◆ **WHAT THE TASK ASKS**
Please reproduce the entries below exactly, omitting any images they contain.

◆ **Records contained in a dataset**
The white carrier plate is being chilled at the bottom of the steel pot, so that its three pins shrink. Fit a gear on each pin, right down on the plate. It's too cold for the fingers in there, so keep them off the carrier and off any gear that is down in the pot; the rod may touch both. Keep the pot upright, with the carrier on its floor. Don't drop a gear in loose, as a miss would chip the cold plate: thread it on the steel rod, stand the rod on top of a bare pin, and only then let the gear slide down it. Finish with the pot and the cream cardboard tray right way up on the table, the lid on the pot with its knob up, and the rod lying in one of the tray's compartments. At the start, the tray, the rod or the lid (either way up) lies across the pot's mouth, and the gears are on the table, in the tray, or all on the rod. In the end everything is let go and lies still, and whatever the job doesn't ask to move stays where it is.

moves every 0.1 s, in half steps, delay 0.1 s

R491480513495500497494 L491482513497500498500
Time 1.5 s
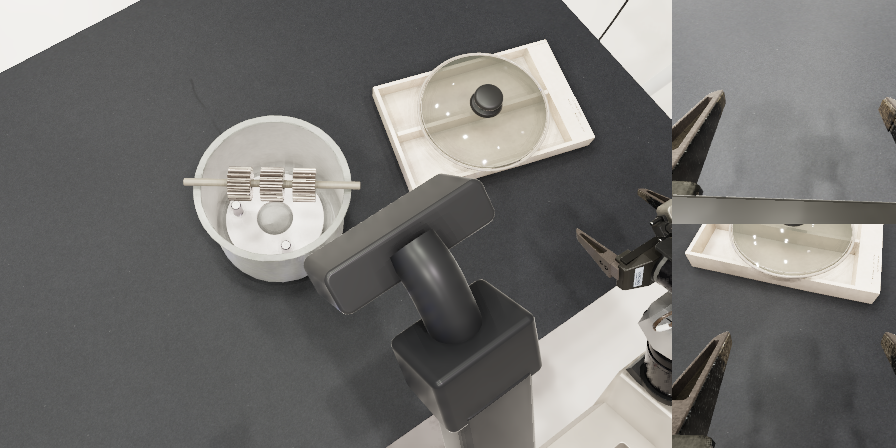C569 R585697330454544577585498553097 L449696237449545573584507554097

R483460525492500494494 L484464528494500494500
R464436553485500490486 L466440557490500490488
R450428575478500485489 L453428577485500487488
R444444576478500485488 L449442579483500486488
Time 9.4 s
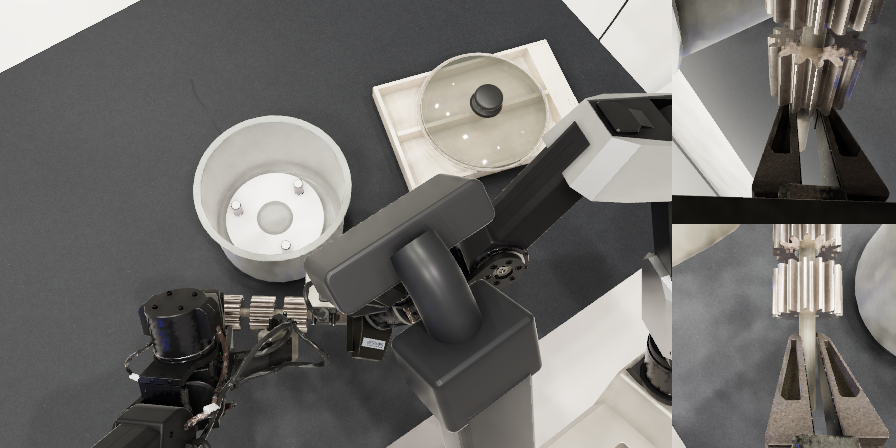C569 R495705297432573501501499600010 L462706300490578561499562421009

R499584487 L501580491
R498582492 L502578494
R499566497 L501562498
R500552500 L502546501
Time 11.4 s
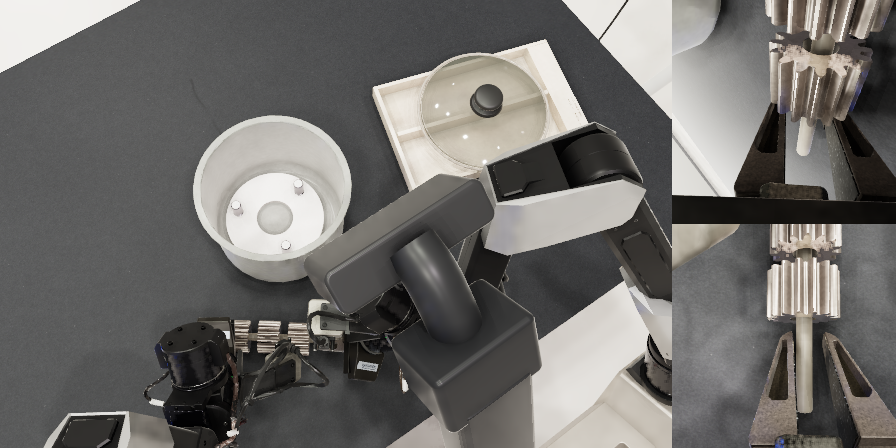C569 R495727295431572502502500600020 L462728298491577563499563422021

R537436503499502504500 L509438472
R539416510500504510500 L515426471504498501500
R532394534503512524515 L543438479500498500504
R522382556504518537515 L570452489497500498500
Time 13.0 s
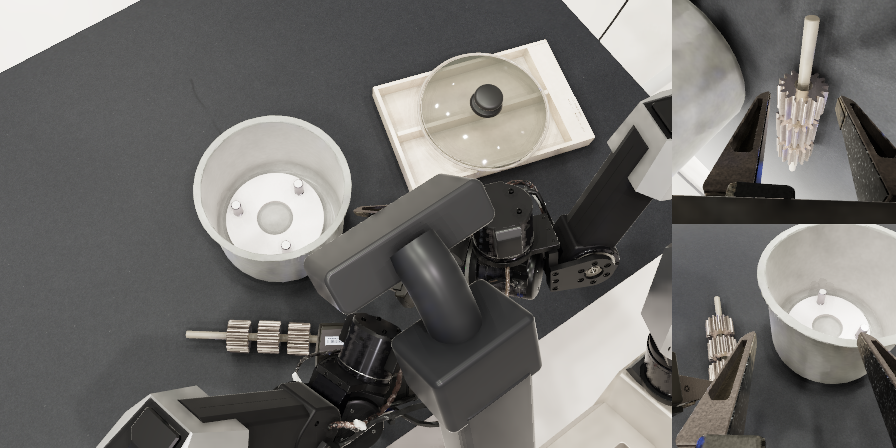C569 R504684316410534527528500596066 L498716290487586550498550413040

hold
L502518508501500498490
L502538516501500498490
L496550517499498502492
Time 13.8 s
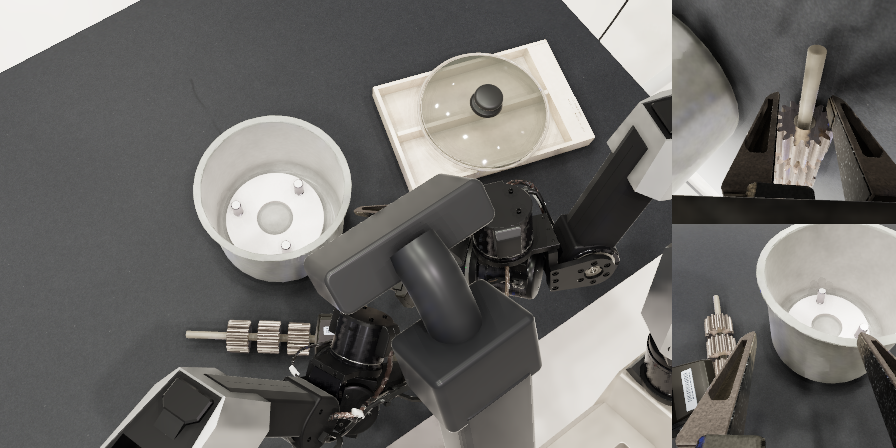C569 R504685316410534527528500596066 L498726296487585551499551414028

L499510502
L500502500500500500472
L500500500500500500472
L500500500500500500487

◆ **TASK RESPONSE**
The white carrier plate is being chilled at the bottom of the steel pot, so that its three pins shrink. Fit a gear on each pin, right down on the plate. It's too cold for the fingers in there, so keep them off the carrier and off any gear that is down in the pot; the rod may touch both. Keep the pot upright, with the carrier on its floor. Don't drop a gear in loose, as a miss would chip the cold plate: thread it on the steel rod, stand the rod on top of a bare pin, and only then let the gear slide down it. Finish with the pot and the cream cardboard tray right way up on the table, the lid on the pot with its knob up, and the rod lying in one of the tray's compartments. At the start, the tray, the rod or the lid (either way up) lies across the pot's mouth, and the gears are on the table, in the tray, or all on the rod. In the end everything is let go and lies still, and whatever the job doesn't ask to move stays where it is.

moves every 0.1 s, in half steps, delay 0.1 s

R491480513495500497494 L491482513497500498500
Time 1.5 s
C569 R585697330454544577585498553097 L449696237449545573584507554097

R483460525492500494494 L484464528494500494500
R464436553485500490486 L466440557490500490488
R450428575478500485489 L453428577485500487488
R444444576478500485488 L449442579483500486488
Time 9.4 s
C569 R495705297432573501501499600010 L462706300490578561499562421009

R499584487 L501580491
R498582492 L502578494
R499566497 L501562498
R500552500 L502546501
Time 11.4 s
C569 R495727295431572502502500600020 L462728298491577563499563422021

R537436503499502504500 L509438472
R539416510500504510500 L515426471504498501500
R532394534503512524515 L543438479500498500504
R522382556504518537515 L570452489497500498500
Time 13.0 s
C569 R504684316410534527528500596066 L498716290487586550498550413040

hold
L502518508501500498490
L502538516501500498490
L496550517499498502492
Time 13.8 s
C569 R504685316410534527528500596066 L498726296487585551499551414028

L499510502
L500502500500500500472
L500500500500500500472
L500500500500500500487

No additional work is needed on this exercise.